Member of the Legislative Council
- In office 1905–1908, 1911–1929
- Constituency: Suva

Personal details
- Born: 5 February 1861 Melbourne, Victoria
- Died: 5 June 1938 (age 77)
- Spouse: Annie Abrahams
- Profession: Businessman

= Henry Marks =

Australian-Fijian politician (1861–1938)

Sir Henry Marks (5 February 1861 – 5 June 1938) was an Australian-born Fijian politician, serving as a member of the Legislative Council of Fiji for over twenty years. Alongside Robert Crompton, John Maynard Hedstrom and Henry Milne Scott, he was one of the 'big four' that heavily influenced the Fijian economy and political sphere in the first half of the 20th century.

==Biography==
Marks was born in Melbourne, Victoria in 1861, the son of Jewish parents Henry Marks and his wife Mary (née Aaron or Heron), who were from Birmingham in England. He moved to Fiji at the age of 20, initially working as an import/export trader, before becoming a labour agent in New Caledonia, the New Hebrides and the Solomon Islands. When he returned to Fiji he established Henry Marks & Co, a merchant and commercial agency firm. He was involved in several other businesses, serving as chair of the board at Pacific Insurance and Sturt Ogilvie and as a director at Brown & Joske, Morris Hedstrom and Fiji Oil Mills. He married Annie Abrahams in 1883; the couple had three daughters and two sons. He joined the Fiji Volunteer Force when it was formed in 1898, initially holding the rank of a captain, before becoming a Major in 1902. In 1937 he was made Honorary Colonel of the Fiji Defence Force.

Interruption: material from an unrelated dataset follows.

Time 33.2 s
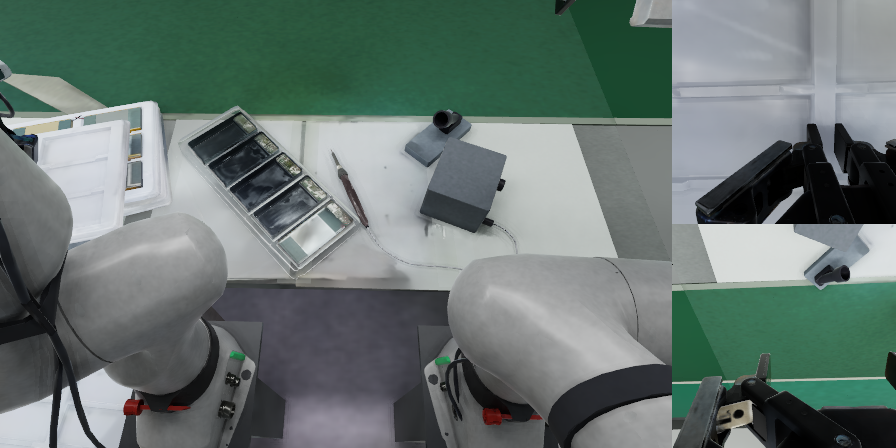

In 1905 Marks was elected to the Legislative Council for the Suva constituency in the first elections since 1871. Although he lost his seat in the 1908 elections, he returned to the Council following the 1911 elections, and was subsequently re-elected in 1914, 1917, 1920, 1923 and 1926. During his time in the Legislative Council he also served on the Executive Council. He was Commissioner of Currency from 1913 until 1929, and heavily involved in the introduction of the Fijian pound; as a result, his name was included on the banknotes for several years. Marks was also a longstanding member of Suva Municipal Council until retiring at the start of the 1930s and served as the town's mayor from 1926 until 1930.

Following changes to the setup of the Legislative Council in 1929, Marks contested the Southern seat in the 1929 elections, but was defeated by Henry Milne Scott and Alport Barker.

Marks was also involved in philanthropy and donated £5,000 (plus another £5,000 from his company) to found the Colonial War Memorial Hospital in Suva, later also donating an x-ray machine to it. In the 1918 New Year Honours he was made a CBE; he was knighted in the 1933 Birthday Honours. Marks died in 1938.